Use and specificity of breast cancer antigen/milk protein BA46 for generating anti-self-cytotoxic T lymphocytes by recombinant adeno-associated virus-based gene loading of dendritic cells

Yong Liu, Maurizio Chiriva-Internati, Changxuan You, Rongcheng Luo, Hong You, C. Krishna Prasad, Fabio Grizzi, Everardo Cobos, V. Suzanne Klimberg, Helen Kay, Jawahar L. Mehta, Paul L. Hermonat

Research output: Contribution to journalArticlepeer-review

24 Scopus citations

Abstract

Antigen-targeted immunotherapy is an emerging treatment for breast cancer. However, useful breast cancer antigens are only found in a subset of cancer patients. BA46, also known as lactadherin, is a membrane-associated glycoprotein that is expressed in most breast cancer cells but not in general hematopoietic cell populations. Moreover, it is much more difficult to generate CTLs against self-antigens.

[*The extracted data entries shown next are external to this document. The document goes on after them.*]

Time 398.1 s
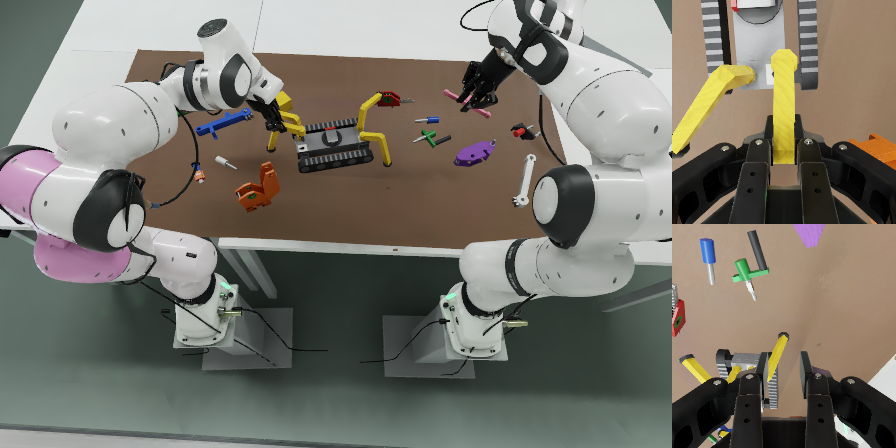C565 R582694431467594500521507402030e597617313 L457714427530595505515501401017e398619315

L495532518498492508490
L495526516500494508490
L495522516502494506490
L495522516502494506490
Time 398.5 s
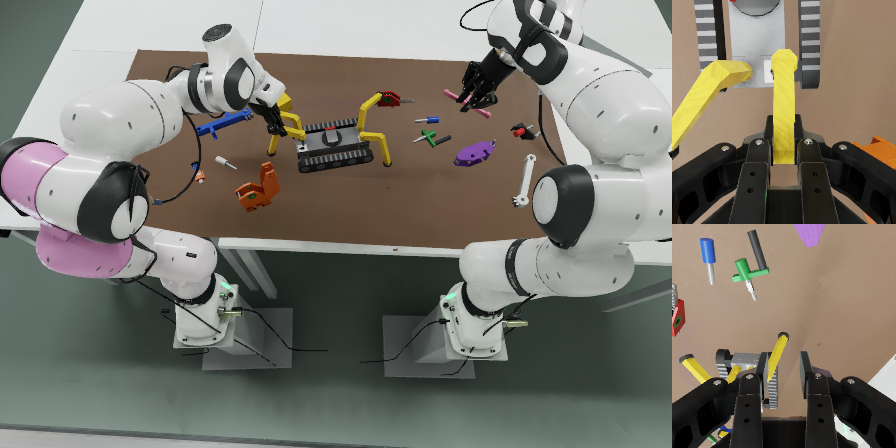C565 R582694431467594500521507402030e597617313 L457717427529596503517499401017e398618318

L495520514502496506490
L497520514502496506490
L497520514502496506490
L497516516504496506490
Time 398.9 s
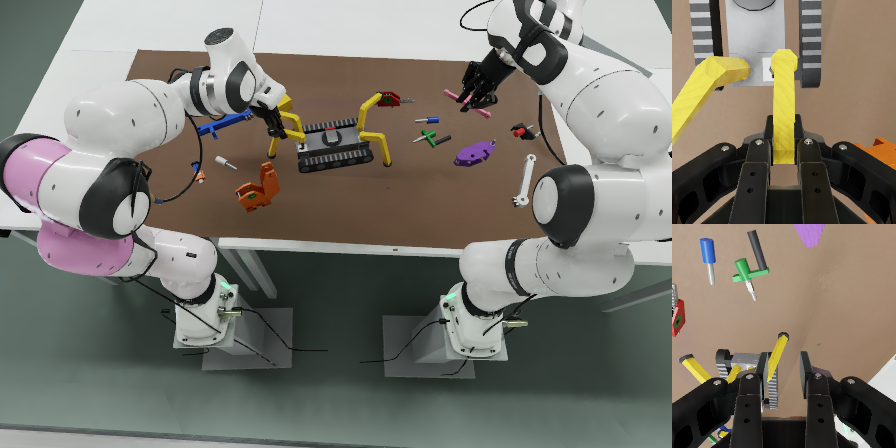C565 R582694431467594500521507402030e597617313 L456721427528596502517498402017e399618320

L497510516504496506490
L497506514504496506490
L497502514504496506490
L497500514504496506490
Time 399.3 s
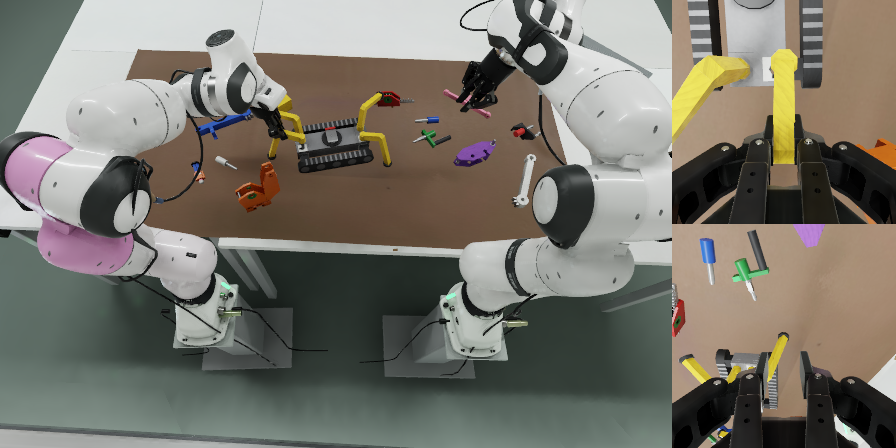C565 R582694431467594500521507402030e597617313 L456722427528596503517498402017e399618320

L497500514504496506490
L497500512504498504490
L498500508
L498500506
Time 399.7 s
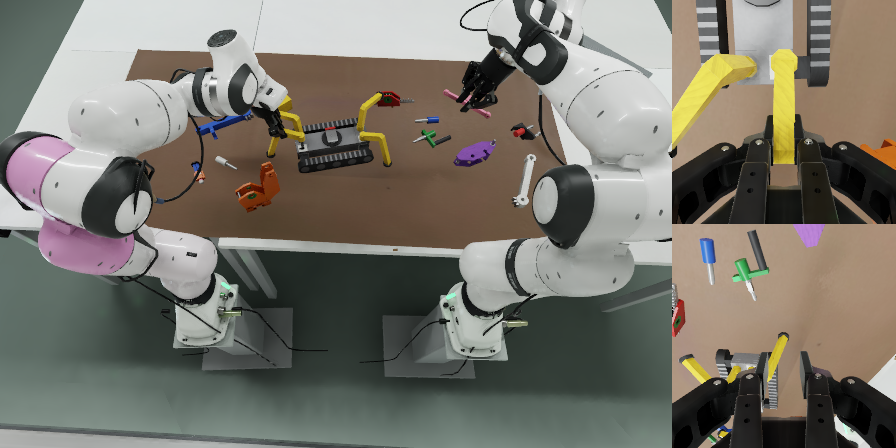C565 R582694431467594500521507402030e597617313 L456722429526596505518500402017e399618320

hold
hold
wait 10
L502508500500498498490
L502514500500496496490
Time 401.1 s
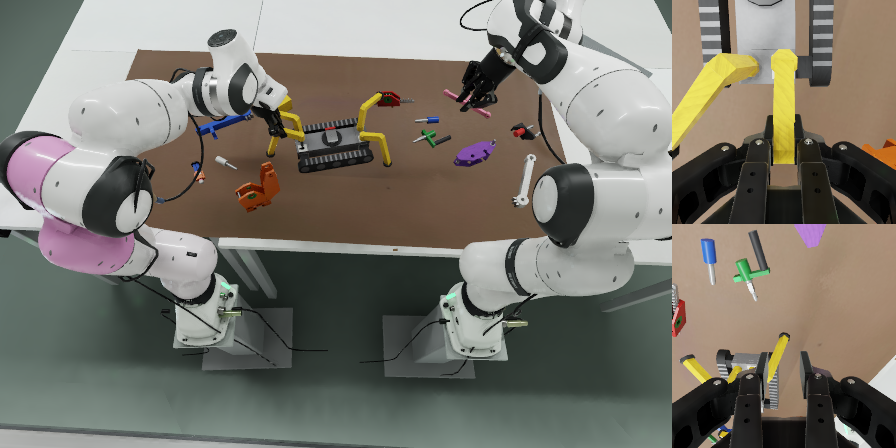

We wished to determine if the use of recombinant adeno-associated virus (rAAV) type 2 vectors for gene-loading of dendritic cells (DCs) could generate rapid, effective cytotoxic T lymphocytes (CTLS) against BA46. We were able to demonstrate that AAV/BA46/Neo-loading of DCs resulted in: (1) BA46 expression in DCs, (2) chromosomal integration of the AAV/BA46/Neo vector within DCs, (3) strong, rapid BA46-specific, MHC class I-restricted CTLs in only 1 week, (4) T-cell populations with significant interferon-γ (IFN-γ) expression but low IL-4 expression, (5) high CD80 and CD86 expression in DCs, and (6) high CD8:CD4 and CD8:CD56 T cell ratios. These data suggest that rAAV-loading of DCs may be useful for immunotherapeutic protocols against self-antigens in addition to viral antigens and that the BA46 antigen is potentially appropriate for cell-mediated immunotherapeutic protocols addressing ductal breast cancer.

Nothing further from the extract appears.